I've been doing a bunch of reading and thinking over the past few weeks and revisited the lazy tongs. I wrote them off because the ones I built were so floppy and rife with friction as to be unusable. Even so, Bessler did indicate they were important.

I've always assumed that lazy tongs would be evenly balanced if a heavy weight dropped and caused a small weight to go up. (see the picture)

This would be a variable length lever and even though there is more weight below the axle than above, would you have enough leverage from the extended smaller weight to cause a levered lifting of the large weight up and over the axle?

While researching lazy tongs, I did find that they are used in rivet tools: https://cdn10.bigcommerce.com/s-u7z9kpr ... 80.jpg?c=2 where they take a range of motion and impart it to a massive force at the end to pop a rivet in place. So with this massive leverage, I wonder if the ability to use a 2 stage lever arrangement of sorts could take a falling weight and use it to generate a massive force on the end required to "lightly" lift a weight?

Since many people seem to get it in their heads that the upper weight HAS to be physically as big as the lower weight, here we could have a "pseudo" weight above the axle that doesn't weigh anywhere as close to the heavy weight below, but using the bary centre principle can function as a center of mass instead of focusing on just the weight. Maybe that is why the wheel needs pulleys and weights to function as well to help operate the lazy tongs?

All my opinions of course.

silent

[Fletcher]

It definitely can move like you propose silent.

The Lazy Tongs (LT's) as you've drawn them can be split into 2 portions for analysis purposes.

1. the portion below the pivot ( Mass 1 + <> ) with an average CoM1 distance from pivot.

2. the portion above the pivot ( Mass 2 +<xx> ) with an average CoM2 distance from pivot.

Mass 2 (and its sections of the LT's) can definitely 'shoot' upwards 'lightly' IF Mass 1 (and it's LT sections) are way more massive.

The proviso is that the CoM1 one side of the pivot must lose more GPE than CoM2 gains.

The speed that raises Mass 2 is directly proportional to the Net System mgh (GPE) lost, without considering friction loses.
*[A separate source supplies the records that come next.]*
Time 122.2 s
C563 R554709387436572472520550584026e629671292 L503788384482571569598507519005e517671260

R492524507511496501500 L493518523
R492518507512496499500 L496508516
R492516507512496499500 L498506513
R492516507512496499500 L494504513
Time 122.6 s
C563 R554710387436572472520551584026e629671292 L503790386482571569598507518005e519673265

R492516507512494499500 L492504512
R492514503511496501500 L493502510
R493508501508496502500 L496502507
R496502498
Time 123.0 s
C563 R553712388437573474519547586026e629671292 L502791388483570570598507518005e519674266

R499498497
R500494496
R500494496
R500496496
This is because mgh = m 1/2 v^2 therefore v = sqrt(2gh) which is shared between the two masses. Unless you say spring assist it or somesuch.
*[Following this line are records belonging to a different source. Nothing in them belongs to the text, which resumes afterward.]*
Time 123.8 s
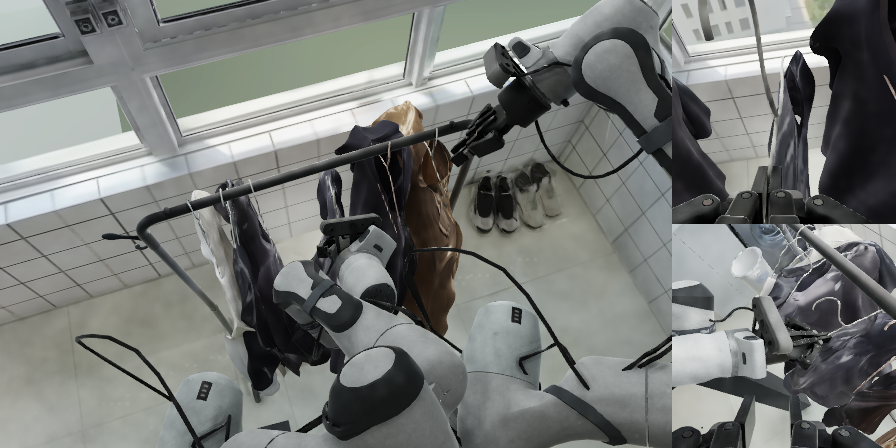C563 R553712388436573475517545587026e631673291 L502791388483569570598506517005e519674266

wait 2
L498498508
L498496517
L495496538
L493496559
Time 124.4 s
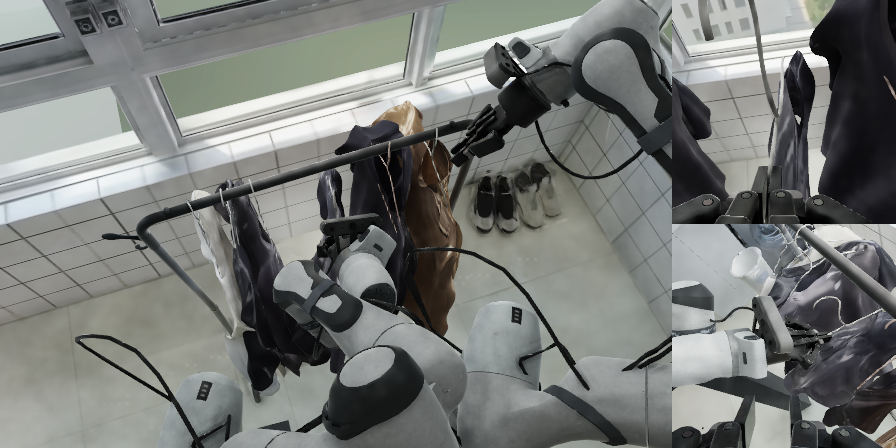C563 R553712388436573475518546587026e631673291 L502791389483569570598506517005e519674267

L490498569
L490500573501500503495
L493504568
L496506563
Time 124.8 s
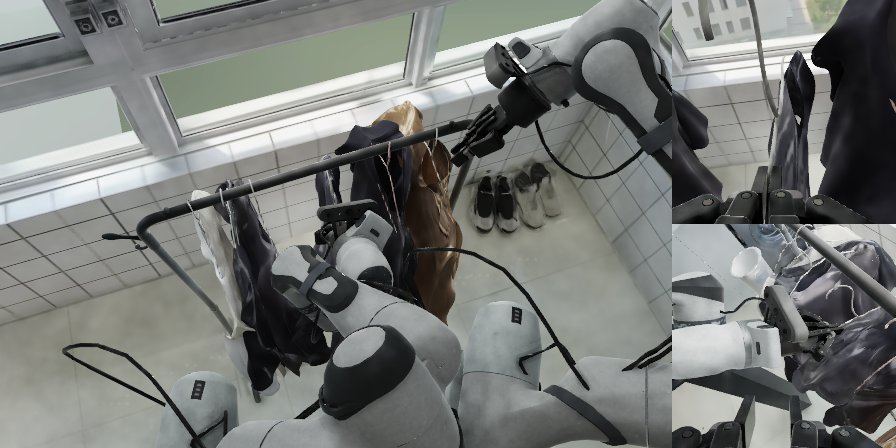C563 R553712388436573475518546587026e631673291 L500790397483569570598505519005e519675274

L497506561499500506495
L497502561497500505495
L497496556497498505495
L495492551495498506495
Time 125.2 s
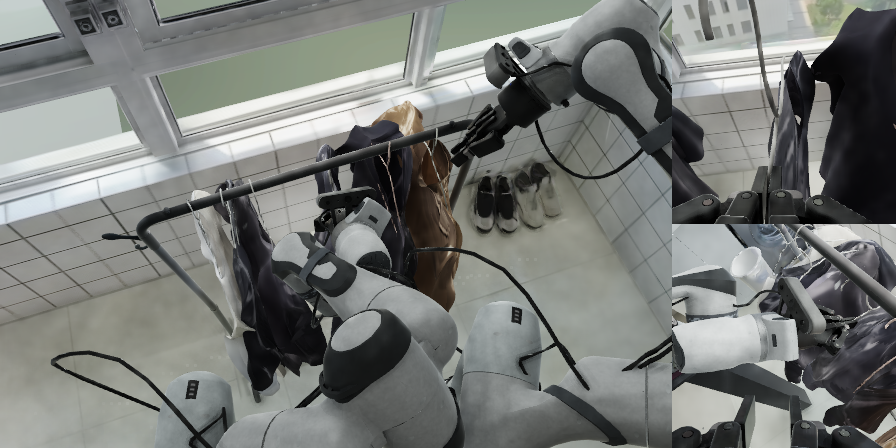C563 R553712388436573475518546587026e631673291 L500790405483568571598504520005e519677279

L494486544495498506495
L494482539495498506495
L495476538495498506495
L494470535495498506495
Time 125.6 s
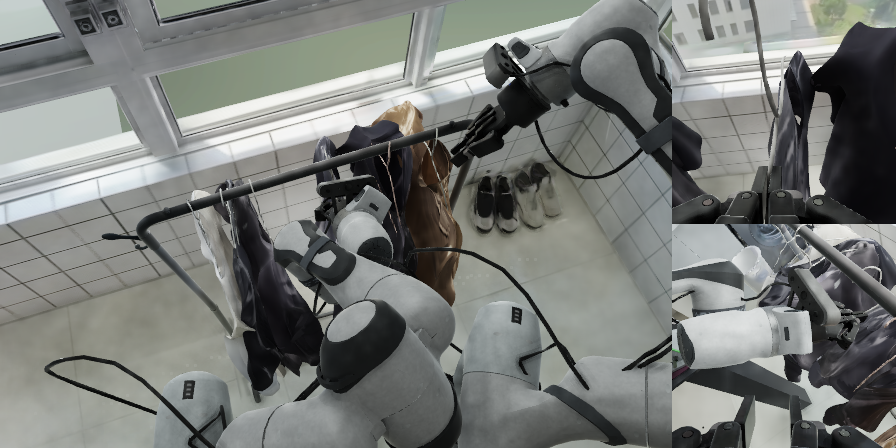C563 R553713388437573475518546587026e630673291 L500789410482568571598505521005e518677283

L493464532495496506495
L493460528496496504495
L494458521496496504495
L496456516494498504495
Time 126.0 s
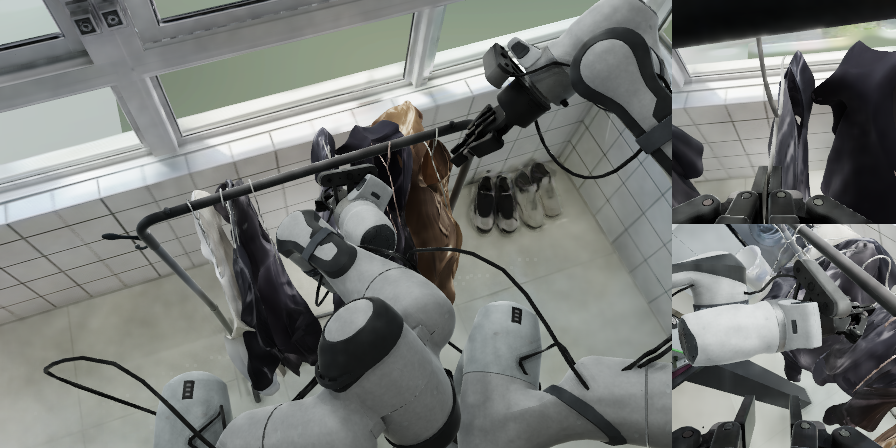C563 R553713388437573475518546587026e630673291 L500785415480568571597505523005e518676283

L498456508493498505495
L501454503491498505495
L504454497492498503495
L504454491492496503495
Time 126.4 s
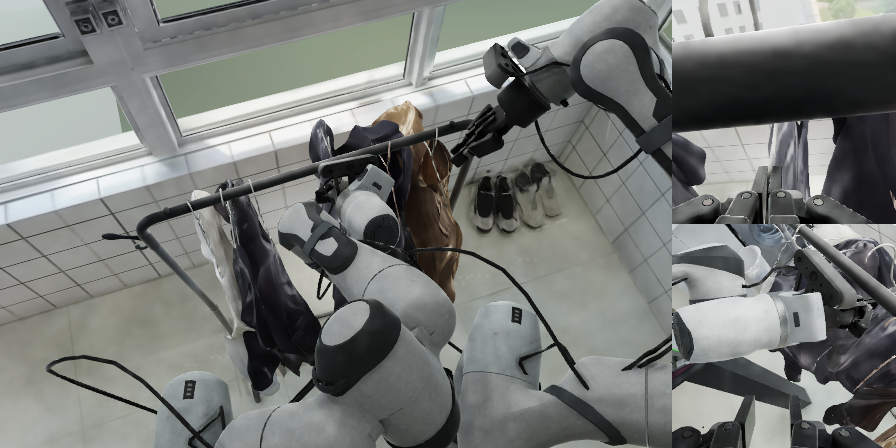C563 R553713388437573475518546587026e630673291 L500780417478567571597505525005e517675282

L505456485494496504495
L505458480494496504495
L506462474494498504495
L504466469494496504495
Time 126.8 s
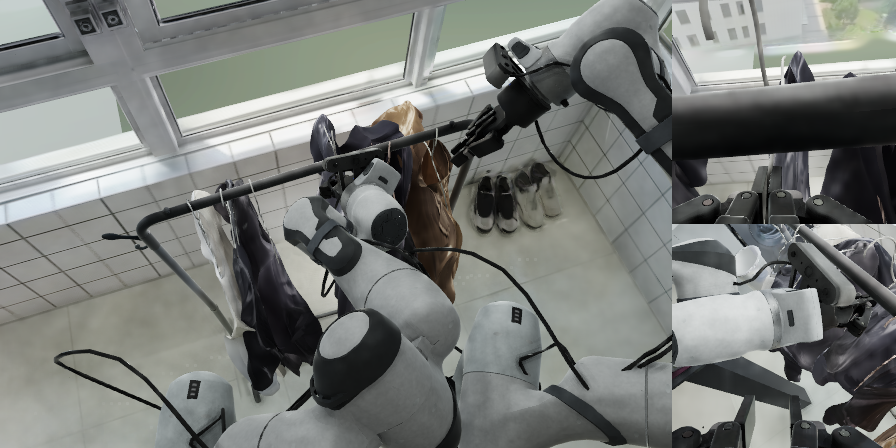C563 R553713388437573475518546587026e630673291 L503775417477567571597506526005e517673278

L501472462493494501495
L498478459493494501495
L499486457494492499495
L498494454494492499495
Therefore bigger variation between CoM's = faster lift. Less variation = slower lift.

And the moment of inertia for the device changes with deployment, but this does not change things in a rotating environment for energy purposes because it is given back on the reset.

[silent]

Thanks Fletch. I have my doubts that it could run and still, the damned lazy tongs are a mechanism I'm not impressed with simply because they take so much force to operate. It still a lever though and I loathe having to build a set to test my hypothesis. Plus they don't operate fast enough to create the speeds that Bessler's wheels ran at.

With Bessler's wheels running that fast, it leads me to believe that there is some secret primary movement of weights that we largely don't grasp or have never seen in operation to know how it could be used to propel a wheel. I've been scanning the net and found where a guy had a bunch of very informative posts claiming to have solved the wheel, however he could have been all talk. Some of the points he brought out however included the use of a lever that was reminiscent of the cotton scales his dad used in the 1930s that looked like a Nike check. He said the weights much change position and he also said they function like a mobius - jacob's ladder where they continually flip and flop and never can find a point of rest. Other clues he gave was if you turn the number 8 on its side, look at the path, down up down up with 4 points of transition - the solution to Bessler's device is anti-climactic. The solution has one design affecting the ascending and another affecting the decending.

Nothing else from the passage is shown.